| Paper | Advantage | Disadvantage |
| LLM-Augmented MTR[1] | 1. Introduces high-level semantic reasoning via GPT-4V. 2. Improves sample efficiency by injecting external knowledge into MTR. 3. Provides interpretable text-based scene understanding. | 1. Relies on online LLM prompting, leading to high inference cost and latency. 2. Limited robustness to rare or long-horizon interaction patterns not well captured by prompts. 3. Not optimized for dense multi-agent joint prediction at scale. |
| DGCN_ST_LANE[2] | 1. Explicitly models agent interactions with spatio-temporal graph convolutions. 2. Strong lane-aware motion constraints using HD-map information. 3. Efficient inference without large models. | 1. Lacks high-level semantic or rule reasoning. 2. Performance degrades in complex intersections with ambiguous right-of-way. 3. Limited long-horizon consistency due to local interaction modeling. |
| THOMAS[3] | 1. Unified transformer architecture for multi-agent trajectory prediction. 2. Strong global attention over agents and time. 3. Simple end-to-end design. | 1. Relies primarily on trajectory history and map cues. 2. Lacks explicit traffic-rule or semantic supervision. 3. Less interpretable and sensitive to rare corner cases. |
| CASPFORMER[4] | 1. Rich scene modeling with lane-level and agent-level context fusion. 2. Strong performance on complex multi-agent scenarios. 3. Transformer-based interaction reasoning. | 1. Computationally heavy with slow inference. 2. No explicit rule or legality constraints. 3. Hard to deploy in real-time settings. |
| Ours | 1. Integrates BEV-based multi-modal perception with JEPA self-supervised learning. 2. Injects traffic-rule semantics via offline VLM distillation, enabling rule-aware prediction without test-time LLM cost. 3. Achieves strong long-horizon accuracy (low minFDE) with interpretable embeddings. | 1. Current performance depends on the capacity of the VLM teacher. 2. Additional preprocessing for BEV rendering and rule distillation. 3. Evaluated on nuScenes, which may under-represent highly interactive scenarios. |
Table 2. Comparison Among SOTA Methods.
Summary of Methods
Prior work explores different trade-offs in multi-agent motion prediction.
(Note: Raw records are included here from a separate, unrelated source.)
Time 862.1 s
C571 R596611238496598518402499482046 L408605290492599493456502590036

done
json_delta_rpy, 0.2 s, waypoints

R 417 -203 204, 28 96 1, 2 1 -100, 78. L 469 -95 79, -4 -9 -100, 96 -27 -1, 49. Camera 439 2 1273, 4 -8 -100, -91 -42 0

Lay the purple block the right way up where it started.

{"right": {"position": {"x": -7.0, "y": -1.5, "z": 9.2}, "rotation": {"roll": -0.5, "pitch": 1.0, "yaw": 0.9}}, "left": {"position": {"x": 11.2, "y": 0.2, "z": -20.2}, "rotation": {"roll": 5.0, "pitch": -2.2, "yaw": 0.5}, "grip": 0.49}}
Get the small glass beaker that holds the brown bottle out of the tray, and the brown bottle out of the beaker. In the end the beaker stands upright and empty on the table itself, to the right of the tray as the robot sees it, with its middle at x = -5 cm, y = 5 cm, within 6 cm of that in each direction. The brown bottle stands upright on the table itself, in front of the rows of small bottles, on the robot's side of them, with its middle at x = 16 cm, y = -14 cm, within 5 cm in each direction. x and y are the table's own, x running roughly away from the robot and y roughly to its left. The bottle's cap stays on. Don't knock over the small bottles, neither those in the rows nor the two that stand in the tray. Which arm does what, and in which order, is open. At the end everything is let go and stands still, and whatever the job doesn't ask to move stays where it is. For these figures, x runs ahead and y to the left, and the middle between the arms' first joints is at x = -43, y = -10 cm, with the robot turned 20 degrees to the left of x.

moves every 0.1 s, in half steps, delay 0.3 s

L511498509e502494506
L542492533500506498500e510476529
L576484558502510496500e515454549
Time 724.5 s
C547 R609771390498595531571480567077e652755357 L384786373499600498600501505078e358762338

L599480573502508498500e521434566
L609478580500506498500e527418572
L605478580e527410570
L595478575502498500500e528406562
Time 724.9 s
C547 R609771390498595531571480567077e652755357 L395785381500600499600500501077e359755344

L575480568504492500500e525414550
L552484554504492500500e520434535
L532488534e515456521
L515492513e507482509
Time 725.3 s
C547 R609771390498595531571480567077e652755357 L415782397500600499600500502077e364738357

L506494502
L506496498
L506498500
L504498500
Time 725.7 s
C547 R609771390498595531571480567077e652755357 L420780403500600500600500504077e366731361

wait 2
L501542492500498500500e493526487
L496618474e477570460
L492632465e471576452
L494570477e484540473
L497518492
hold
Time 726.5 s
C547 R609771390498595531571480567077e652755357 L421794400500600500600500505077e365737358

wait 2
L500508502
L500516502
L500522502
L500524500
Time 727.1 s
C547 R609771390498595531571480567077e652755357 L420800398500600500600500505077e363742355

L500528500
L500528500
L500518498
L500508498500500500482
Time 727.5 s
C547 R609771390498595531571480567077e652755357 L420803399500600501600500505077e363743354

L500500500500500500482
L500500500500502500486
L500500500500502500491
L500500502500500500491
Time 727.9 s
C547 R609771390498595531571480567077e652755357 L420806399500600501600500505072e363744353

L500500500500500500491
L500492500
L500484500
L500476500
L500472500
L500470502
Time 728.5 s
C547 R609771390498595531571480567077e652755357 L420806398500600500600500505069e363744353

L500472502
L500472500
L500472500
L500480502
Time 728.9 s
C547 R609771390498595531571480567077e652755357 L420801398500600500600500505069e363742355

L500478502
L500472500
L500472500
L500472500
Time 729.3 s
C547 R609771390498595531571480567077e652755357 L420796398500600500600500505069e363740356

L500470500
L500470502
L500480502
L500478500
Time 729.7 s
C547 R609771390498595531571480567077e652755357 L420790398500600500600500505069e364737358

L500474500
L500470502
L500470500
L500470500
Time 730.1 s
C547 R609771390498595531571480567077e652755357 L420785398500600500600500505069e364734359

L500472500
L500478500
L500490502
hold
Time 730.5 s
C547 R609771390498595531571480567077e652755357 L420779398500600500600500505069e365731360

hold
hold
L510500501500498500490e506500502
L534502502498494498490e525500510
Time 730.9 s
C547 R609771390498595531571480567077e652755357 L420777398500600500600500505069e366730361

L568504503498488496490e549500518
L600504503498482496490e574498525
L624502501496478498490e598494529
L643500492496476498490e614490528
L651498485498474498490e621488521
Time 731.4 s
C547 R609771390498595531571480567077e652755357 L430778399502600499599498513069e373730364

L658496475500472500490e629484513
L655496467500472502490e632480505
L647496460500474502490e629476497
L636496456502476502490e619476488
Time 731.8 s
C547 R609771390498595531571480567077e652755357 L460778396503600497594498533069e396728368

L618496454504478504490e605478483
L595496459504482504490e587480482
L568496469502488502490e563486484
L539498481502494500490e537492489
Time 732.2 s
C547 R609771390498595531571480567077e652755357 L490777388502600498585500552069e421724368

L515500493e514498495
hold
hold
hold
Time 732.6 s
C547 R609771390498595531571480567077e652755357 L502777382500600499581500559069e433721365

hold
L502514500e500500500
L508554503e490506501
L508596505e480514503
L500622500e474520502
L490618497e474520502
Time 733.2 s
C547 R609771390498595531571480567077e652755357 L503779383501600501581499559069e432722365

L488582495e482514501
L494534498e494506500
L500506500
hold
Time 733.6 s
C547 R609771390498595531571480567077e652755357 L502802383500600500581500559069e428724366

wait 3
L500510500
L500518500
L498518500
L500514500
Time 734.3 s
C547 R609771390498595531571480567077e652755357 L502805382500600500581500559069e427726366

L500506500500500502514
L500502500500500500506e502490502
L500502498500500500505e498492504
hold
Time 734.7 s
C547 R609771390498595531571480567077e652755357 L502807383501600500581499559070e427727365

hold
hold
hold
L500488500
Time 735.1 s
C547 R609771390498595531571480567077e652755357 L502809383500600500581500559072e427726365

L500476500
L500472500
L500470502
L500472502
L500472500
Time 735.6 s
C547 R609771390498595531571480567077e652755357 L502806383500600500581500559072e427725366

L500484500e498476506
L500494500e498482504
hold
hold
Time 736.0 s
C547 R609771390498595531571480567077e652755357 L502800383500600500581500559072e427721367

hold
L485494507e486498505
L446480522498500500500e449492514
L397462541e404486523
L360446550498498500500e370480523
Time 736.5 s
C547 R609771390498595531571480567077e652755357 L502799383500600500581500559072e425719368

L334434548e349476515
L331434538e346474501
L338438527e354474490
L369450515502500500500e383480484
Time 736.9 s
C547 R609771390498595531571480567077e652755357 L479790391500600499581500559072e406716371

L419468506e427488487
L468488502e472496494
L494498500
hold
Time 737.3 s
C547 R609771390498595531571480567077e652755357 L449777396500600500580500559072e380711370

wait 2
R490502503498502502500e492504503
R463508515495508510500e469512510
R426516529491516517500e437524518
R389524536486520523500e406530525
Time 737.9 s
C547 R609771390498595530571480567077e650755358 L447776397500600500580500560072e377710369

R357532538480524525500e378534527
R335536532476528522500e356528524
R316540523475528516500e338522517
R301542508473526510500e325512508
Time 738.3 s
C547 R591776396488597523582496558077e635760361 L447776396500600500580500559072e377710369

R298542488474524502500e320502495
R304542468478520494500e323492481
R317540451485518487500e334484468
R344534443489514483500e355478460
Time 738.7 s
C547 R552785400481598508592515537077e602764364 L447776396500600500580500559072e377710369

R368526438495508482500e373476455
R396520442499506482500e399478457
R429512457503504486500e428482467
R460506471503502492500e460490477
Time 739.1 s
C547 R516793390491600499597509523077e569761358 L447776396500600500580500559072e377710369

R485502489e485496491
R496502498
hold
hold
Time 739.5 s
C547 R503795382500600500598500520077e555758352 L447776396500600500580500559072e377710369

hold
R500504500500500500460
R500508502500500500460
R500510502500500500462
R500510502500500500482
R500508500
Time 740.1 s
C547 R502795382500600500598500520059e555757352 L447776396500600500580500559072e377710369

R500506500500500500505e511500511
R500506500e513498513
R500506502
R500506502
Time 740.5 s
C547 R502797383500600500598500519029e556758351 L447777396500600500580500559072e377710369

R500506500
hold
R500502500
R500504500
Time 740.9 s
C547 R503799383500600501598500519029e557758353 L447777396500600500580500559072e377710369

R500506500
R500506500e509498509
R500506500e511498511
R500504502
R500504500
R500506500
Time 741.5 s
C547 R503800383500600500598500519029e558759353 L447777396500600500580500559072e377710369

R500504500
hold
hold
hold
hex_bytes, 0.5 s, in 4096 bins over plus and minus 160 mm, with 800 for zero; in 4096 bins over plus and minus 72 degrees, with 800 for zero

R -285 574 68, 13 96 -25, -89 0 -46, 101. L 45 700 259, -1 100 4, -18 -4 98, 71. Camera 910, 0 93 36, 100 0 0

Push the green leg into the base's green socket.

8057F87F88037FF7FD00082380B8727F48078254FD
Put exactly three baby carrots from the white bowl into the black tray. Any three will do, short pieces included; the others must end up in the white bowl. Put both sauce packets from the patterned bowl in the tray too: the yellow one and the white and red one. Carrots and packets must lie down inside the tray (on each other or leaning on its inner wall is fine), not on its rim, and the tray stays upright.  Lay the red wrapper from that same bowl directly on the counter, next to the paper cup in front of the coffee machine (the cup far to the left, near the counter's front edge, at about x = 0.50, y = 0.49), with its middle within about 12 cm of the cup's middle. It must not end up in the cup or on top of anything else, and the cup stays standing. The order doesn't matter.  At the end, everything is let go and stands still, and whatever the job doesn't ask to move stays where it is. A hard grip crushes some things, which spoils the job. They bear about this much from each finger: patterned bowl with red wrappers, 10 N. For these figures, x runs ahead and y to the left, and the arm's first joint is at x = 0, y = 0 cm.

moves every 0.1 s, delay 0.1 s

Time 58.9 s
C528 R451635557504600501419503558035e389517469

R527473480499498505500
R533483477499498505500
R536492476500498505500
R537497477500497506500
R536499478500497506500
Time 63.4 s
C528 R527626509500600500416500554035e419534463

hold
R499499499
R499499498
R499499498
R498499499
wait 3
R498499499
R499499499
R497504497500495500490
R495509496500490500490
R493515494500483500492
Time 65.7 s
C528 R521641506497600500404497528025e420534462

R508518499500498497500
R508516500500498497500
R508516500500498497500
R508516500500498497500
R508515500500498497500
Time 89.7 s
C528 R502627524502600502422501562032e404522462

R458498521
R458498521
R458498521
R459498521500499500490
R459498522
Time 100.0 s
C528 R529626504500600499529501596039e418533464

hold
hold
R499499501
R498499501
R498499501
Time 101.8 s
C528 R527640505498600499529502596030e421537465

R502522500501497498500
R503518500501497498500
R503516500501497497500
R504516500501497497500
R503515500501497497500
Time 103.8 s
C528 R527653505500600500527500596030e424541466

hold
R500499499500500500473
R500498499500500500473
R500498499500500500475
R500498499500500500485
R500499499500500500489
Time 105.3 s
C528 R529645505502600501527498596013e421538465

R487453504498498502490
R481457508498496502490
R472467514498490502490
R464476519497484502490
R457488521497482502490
LLM-Augmented MTR enhances trajectory forecasting with high-level semantic reasoning from large vision–language models, improving contextual awareness but incurring high inference cost. DGCN_ST_LANE focuses on structured interaction modeling and lane constraints, offering efficiency but limited semantic reasoning. THOMAS provides a unified transformer framework for joint prediction, yet lacks interpretability and explicit rule awareness. CASPFormer achieves strong performance through rich scene modeling but suffers from heavy computation and slow inference.
In contrast, our method combines BEV-based multi-modal perception, JEPA self-supervised representation learning, and traffic-rule reasoning distilled from a vision–language model, enabling interaction-consistent, rule-aware predictions while avoiding test-time LLM usage.
Conclusion and Future Directions
Our current results rely on distillation from Qwen2.5-VL-7B-Instruct, which may limit the accuracy of extracted traffic-rule semantics; leveraging a stronger teacher such as Qwen2.5-VL-32B-Instruct is a promising direction for further improvement. In addition, nuScenes presents relatively simple traffic patterns, with many scenes dominated by straight driving, which may not fully stress-test the benefits of rule-aware reasoning. Given that JEPA pretraining and traffic-rule distillation already enable strong scene understanding, it is worth investigating whether agent history and explicit relationship modalities can be reduced or removed without degrading performance. Finally, since most existing methods still depend heavily on agent history, an exciting future direction is to predict all agents’ trajectories using only ego-centric perception, pushing toward more scalable and deployable motion prediction systems.